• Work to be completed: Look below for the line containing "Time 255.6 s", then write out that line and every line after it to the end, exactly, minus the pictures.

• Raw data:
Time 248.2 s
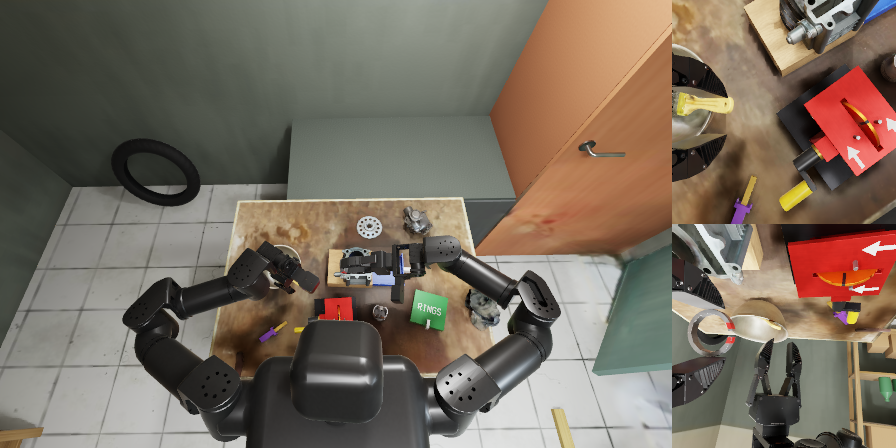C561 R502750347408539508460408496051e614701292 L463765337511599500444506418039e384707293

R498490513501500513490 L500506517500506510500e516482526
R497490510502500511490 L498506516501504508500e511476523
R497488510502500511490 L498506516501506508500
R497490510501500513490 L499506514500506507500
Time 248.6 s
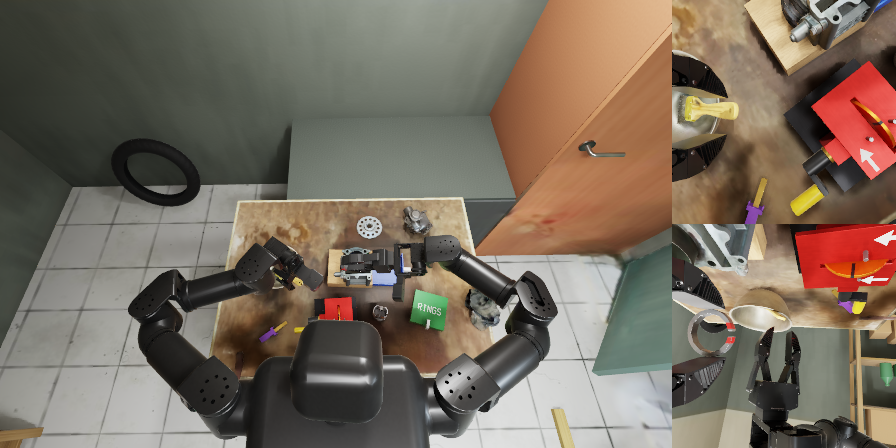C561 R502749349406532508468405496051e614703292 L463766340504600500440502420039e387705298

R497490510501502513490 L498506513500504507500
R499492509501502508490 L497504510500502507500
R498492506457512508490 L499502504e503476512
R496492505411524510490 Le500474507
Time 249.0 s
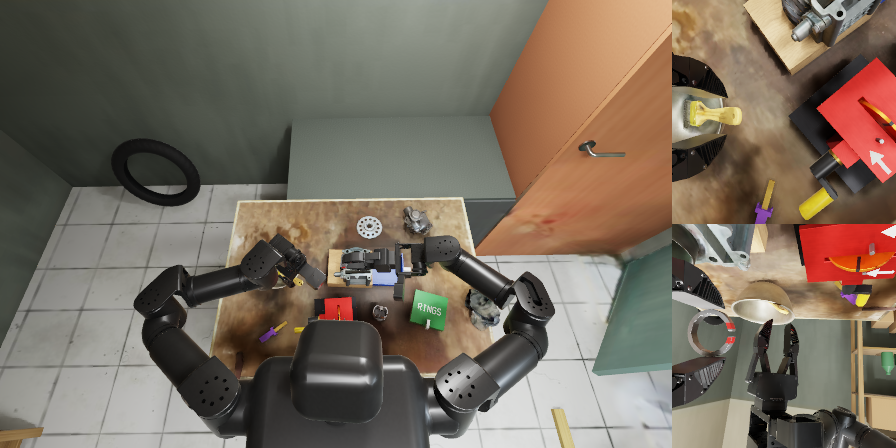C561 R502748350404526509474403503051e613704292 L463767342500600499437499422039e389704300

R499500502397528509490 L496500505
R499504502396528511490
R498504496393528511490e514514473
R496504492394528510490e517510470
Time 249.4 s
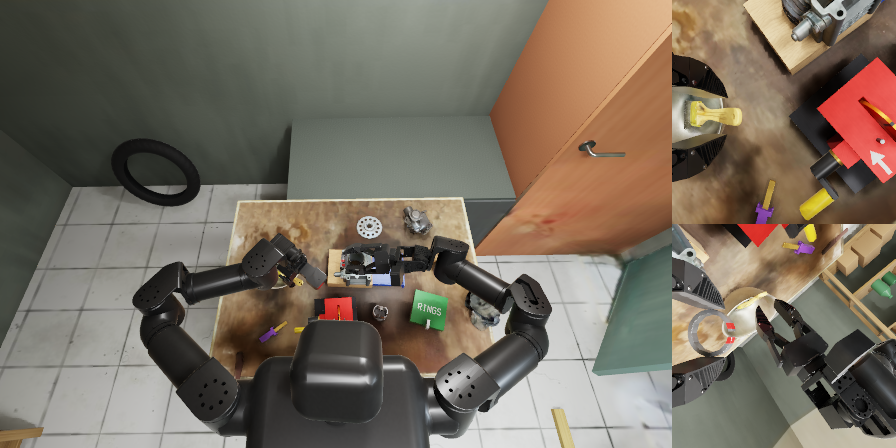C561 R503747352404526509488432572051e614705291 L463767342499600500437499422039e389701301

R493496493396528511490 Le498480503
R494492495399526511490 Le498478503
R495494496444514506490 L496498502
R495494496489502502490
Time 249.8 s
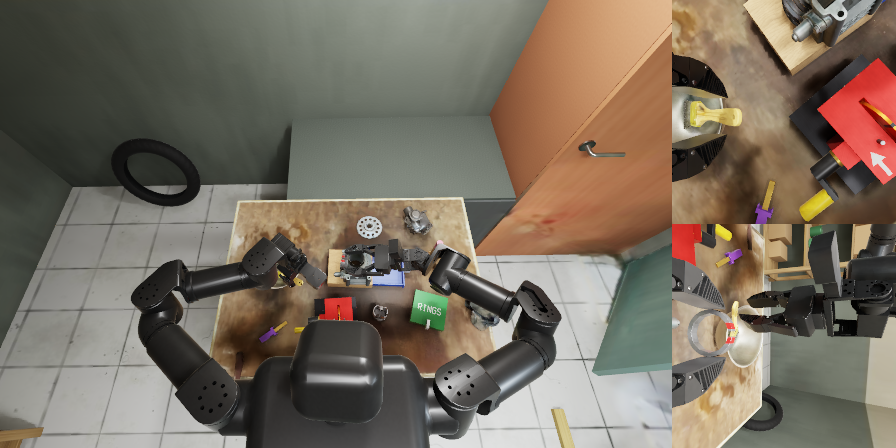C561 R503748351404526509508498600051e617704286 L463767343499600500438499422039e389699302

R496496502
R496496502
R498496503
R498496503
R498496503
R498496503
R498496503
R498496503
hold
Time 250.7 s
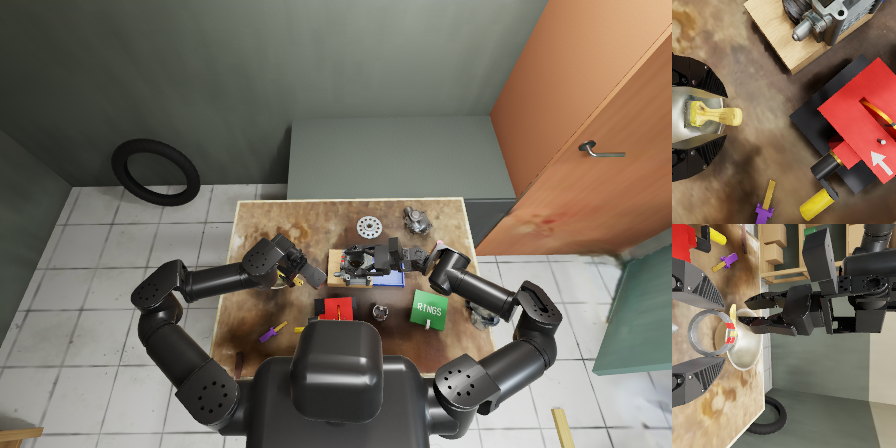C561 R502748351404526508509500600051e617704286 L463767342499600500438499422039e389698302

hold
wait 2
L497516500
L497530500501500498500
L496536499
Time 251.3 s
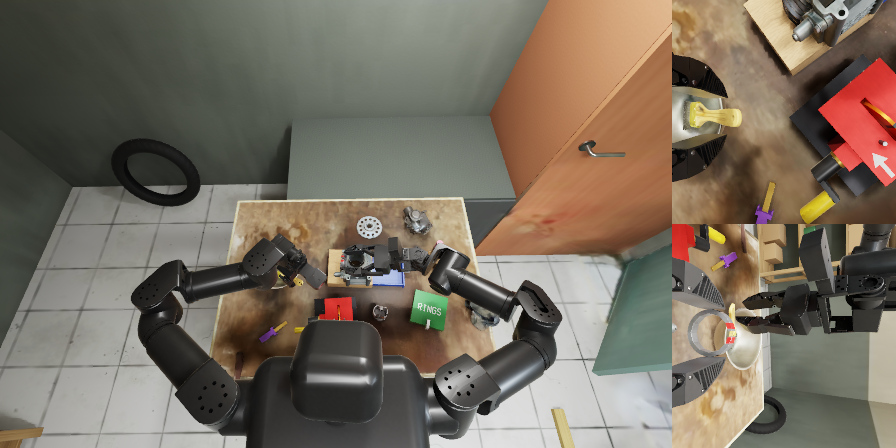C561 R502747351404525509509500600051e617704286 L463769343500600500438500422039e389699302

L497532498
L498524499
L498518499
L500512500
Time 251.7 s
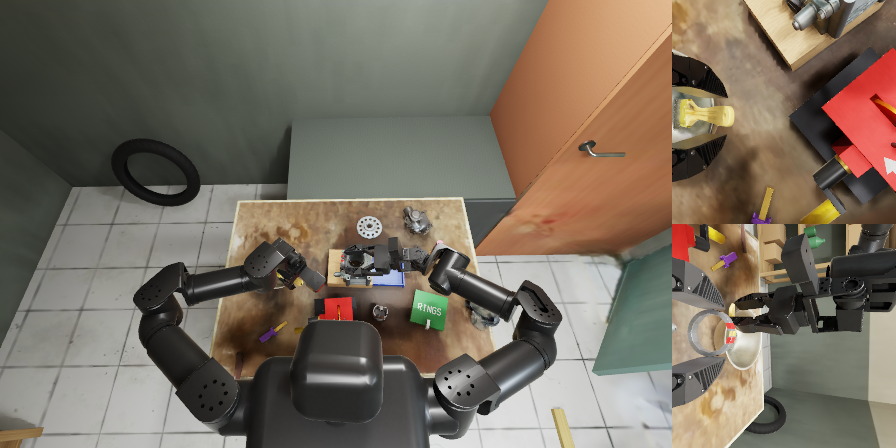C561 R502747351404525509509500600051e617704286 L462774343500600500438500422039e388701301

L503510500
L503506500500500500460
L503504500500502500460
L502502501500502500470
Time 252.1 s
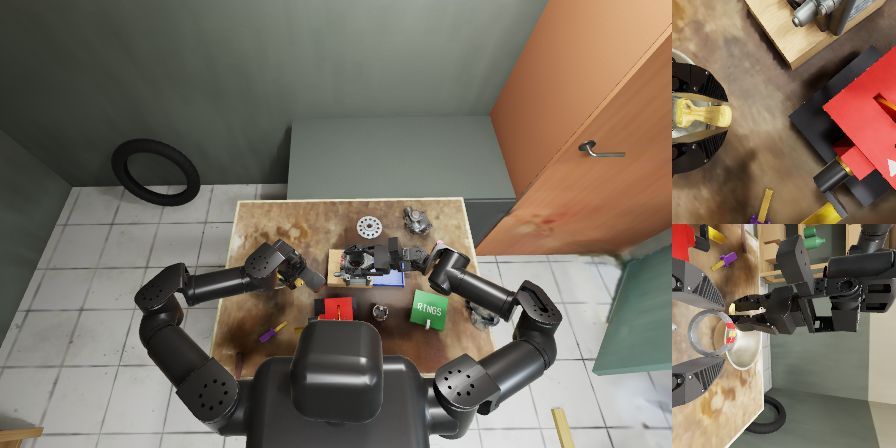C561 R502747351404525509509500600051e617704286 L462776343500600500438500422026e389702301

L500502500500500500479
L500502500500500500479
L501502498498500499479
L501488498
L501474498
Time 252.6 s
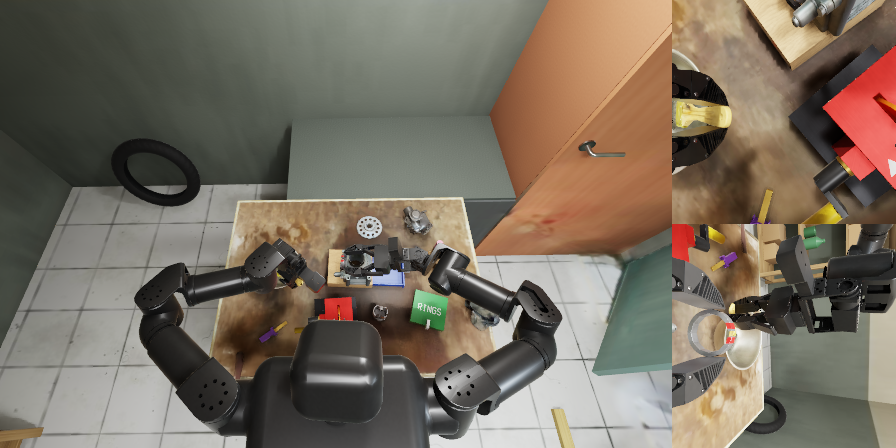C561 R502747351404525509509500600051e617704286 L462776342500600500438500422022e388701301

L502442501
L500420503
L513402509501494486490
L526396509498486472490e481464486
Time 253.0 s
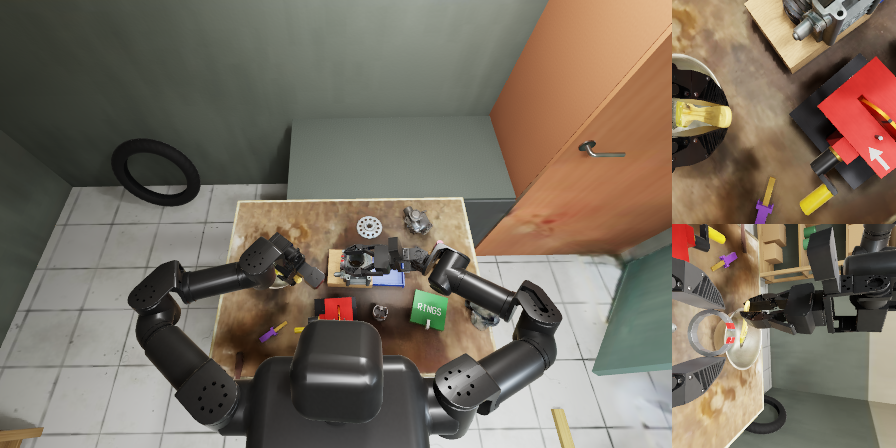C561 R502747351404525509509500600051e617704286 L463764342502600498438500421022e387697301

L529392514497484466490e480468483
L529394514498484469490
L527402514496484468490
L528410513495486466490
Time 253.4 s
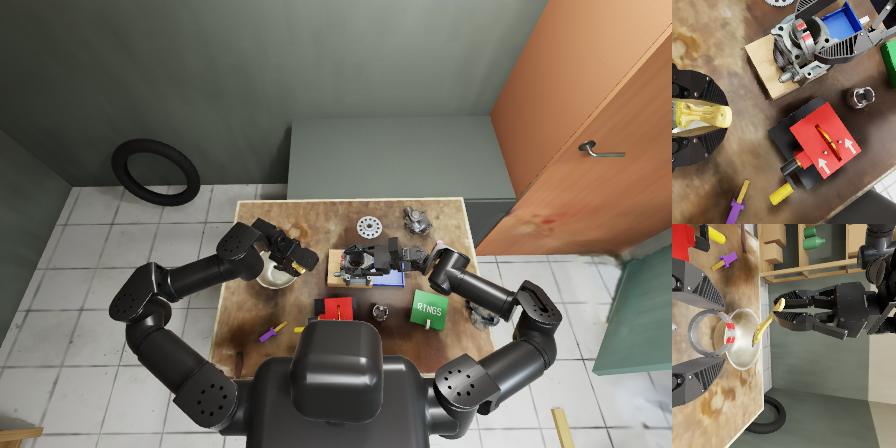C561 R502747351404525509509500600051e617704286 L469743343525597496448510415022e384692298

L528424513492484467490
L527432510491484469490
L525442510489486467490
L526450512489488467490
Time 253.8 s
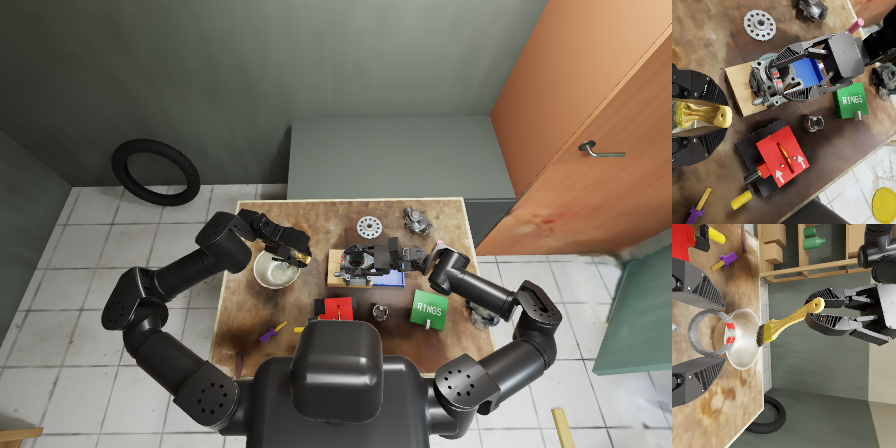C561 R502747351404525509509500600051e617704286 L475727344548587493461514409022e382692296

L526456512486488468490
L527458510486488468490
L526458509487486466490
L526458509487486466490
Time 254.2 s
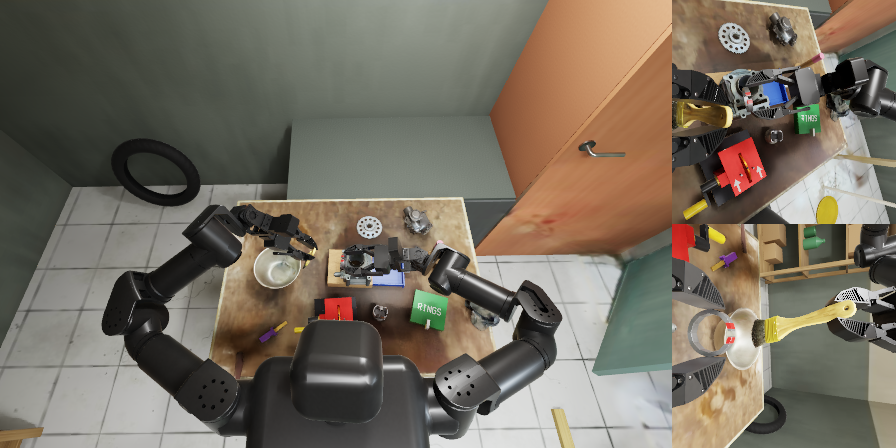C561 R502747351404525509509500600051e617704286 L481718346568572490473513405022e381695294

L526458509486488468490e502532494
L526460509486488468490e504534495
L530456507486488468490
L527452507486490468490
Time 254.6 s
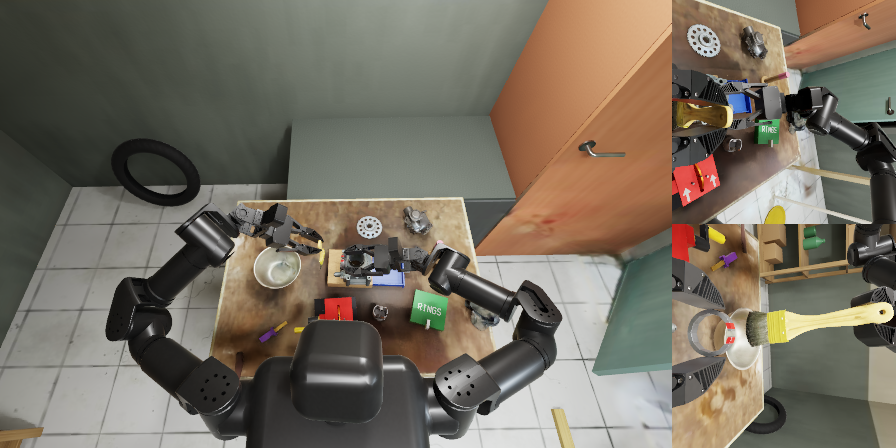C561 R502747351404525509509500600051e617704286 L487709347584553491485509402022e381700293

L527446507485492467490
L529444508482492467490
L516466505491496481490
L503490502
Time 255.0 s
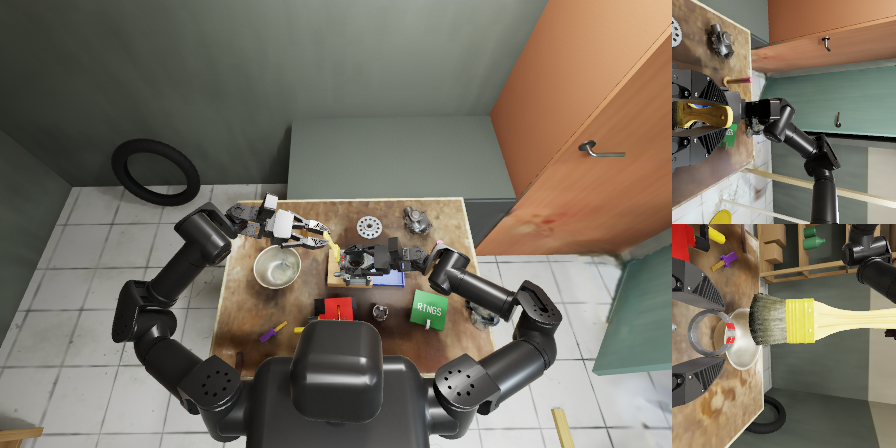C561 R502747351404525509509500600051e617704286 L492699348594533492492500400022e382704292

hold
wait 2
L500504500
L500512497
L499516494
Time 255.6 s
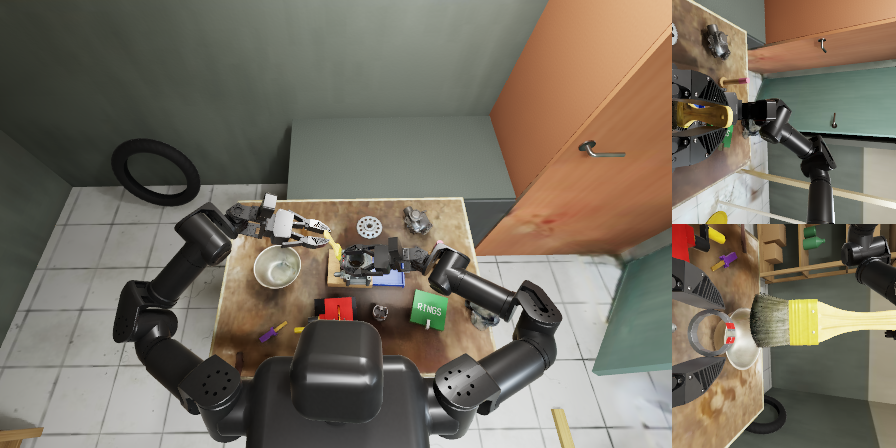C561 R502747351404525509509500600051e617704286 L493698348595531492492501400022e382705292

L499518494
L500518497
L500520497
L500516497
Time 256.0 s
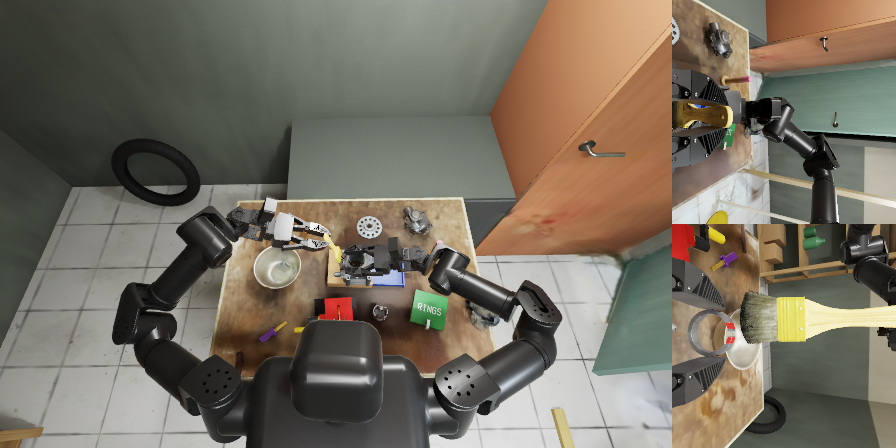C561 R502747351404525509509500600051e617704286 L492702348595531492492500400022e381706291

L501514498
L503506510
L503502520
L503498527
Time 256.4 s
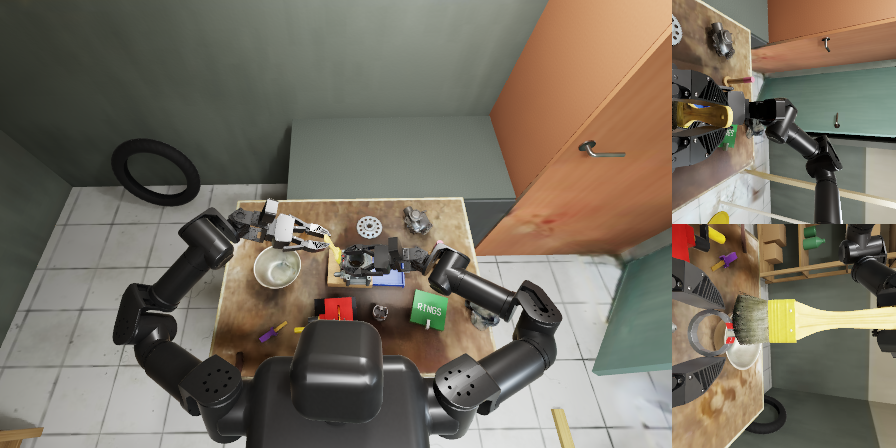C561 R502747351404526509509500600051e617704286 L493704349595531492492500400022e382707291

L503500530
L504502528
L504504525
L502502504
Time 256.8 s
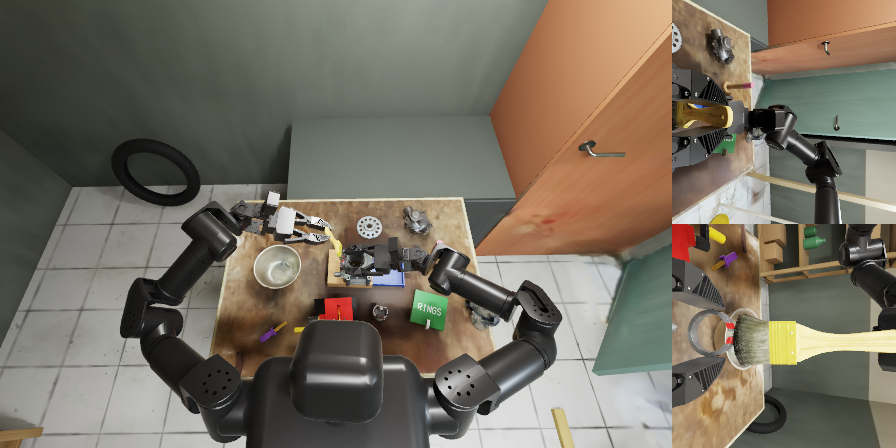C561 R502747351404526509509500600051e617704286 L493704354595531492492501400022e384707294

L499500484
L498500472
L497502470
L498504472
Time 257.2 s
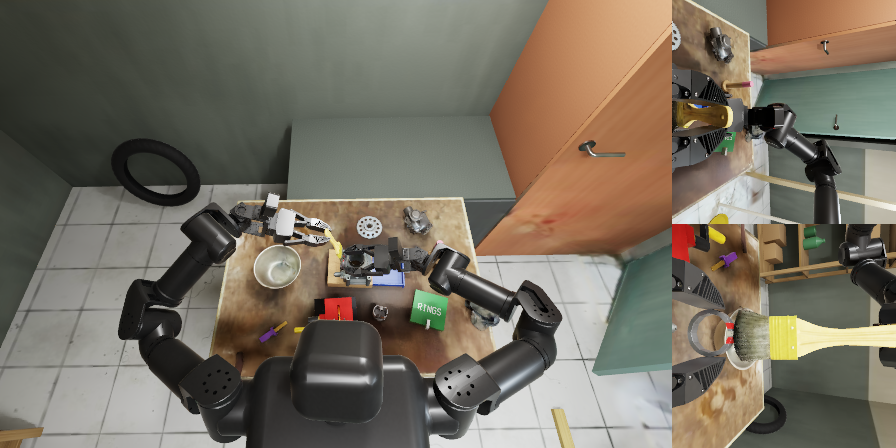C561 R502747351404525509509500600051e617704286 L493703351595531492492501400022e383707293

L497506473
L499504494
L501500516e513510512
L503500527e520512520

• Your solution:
Time 255.6 s
C561 R502747351404525509509500600051e617704286 L493698348595531492492501400022e382705292

L499518494
L500518497
L500520497
L500516497
Time 256.0 s
C561 R502747351404525509509500600051e617704286 L492702348595531492492500400022e381706291

L501514498
L503506510
L503502520
L503498527
Time 256.4 s
C561 R502747351404526509509500600051e617704286 L493704349595531492492500400022e382707291

L503500530
L504502528
L504504525
L502502504
Time 256.8 s
C561 R502747351404526509509500600051e617704286 L493704354595531492492501400022e384707294

L499500484
L498500472
L497502470
L498504472
Time 257.2 s
C561 R502747351404525509509500600051e617704286 L493703351595531492492501400022e383707293

L497506473
L499504494
L501500516e513510512
L503500527e520512520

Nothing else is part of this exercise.